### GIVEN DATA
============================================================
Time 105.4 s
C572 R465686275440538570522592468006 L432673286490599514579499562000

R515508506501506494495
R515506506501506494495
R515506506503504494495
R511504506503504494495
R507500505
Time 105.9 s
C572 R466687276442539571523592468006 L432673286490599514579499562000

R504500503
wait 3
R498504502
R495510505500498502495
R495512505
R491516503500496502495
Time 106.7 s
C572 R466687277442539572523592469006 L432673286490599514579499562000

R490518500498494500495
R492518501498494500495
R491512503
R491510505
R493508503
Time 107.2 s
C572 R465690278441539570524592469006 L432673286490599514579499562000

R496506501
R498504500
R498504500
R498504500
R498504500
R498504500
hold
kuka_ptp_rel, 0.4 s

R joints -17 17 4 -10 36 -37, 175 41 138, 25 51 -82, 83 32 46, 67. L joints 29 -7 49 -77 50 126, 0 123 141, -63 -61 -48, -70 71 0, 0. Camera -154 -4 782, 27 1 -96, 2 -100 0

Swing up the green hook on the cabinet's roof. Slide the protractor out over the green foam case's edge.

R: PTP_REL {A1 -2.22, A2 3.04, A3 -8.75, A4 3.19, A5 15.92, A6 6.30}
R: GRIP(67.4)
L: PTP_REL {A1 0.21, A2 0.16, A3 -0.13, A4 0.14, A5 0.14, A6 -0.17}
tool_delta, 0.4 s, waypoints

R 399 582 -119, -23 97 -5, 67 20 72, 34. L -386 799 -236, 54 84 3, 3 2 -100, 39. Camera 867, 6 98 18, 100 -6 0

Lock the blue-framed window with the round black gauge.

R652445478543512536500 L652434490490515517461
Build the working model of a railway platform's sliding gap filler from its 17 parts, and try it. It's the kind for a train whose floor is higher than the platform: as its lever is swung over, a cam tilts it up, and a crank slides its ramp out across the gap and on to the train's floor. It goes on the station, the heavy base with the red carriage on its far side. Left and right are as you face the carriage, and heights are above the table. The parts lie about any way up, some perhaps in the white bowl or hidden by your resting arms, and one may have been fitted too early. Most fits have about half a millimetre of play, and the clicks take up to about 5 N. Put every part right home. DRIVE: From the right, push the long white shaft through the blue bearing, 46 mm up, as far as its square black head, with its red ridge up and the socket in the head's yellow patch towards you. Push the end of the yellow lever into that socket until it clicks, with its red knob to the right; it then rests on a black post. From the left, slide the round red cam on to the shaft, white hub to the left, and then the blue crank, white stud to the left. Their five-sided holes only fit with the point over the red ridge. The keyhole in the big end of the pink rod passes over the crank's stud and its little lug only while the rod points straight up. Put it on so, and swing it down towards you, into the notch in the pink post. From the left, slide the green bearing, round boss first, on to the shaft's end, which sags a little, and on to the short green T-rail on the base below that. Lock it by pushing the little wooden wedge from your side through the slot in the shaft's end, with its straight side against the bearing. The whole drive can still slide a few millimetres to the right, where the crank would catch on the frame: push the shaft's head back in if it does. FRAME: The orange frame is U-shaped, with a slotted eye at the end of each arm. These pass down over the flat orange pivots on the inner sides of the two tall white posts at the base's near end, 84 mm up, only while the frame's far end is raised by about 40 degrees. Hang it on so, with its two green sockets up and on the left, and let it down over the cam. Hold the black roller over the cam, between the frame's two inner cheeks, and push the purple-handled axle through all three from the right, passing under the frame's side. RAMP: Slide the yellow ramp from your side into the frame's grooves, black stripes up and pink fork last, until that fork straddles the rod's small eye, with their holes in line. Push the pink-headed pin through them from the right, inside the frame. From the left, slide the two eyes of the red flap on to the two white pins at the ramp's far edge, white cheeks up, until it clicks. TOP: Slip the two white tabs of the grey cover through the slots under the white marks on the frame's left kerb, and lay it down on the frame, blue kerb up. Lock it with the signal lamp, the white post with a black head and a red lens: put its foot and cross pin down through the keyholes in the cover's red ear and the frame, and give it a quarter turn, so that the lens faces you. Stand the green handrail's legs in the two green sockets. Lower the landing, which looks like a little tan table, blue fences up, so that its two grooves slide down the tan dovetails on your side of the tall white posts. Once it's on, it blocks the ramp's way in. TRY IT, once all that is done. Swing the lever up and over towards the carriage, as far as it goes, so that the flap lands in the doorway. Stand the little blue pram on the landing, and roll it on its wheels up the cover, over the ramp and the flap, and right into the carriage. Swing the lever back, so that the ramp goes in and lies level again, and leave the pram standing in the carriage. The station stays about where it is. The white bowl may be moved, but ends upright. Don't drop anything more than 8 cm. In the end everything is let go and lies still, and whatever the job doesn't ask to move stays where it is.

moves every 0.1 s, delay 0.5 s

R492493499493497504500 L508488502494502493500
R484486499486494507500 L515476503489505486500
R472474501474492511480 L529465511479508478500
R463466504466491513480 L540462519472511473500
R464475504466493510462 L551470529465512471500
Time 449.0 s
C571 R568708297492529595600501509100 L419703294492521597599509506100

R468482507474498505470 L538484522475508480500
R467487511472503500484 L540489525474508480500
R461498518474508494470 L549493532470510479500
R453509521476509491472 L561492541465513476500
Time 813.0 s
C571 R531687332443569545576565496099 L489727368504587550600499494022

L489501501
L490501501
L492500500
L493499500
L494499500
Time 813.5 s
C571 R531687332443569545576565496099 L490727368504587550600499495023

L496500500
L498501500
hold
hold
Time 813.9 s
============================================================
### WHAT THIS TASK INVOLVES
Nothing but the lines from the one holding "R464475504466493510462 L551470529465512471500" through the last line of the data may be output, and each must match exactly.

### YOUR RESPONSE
R464475504466493510462 L551470529465512471500
Time 449.0 s
C571 R568708297492529595600501509100 L419703294492521597599509506100

R468482507474498505470 L538484522475508480500
R467487511472503500484 L540489525474508480500
R461498518474508494470 L549493532470510479500
R453509521476509491472 L561492541465513476500
Time 813.0 s
C571 R531687332443569545576565496099 L489727368504587550600499494022

L489501501
L490501501
L492500500
L493499500
L494499500
Time 813.5 s
C571 R531687332443569545576565496099 L490727368504587550600499495023

L496500500
L498501500
hold
hold
Time 813.9 s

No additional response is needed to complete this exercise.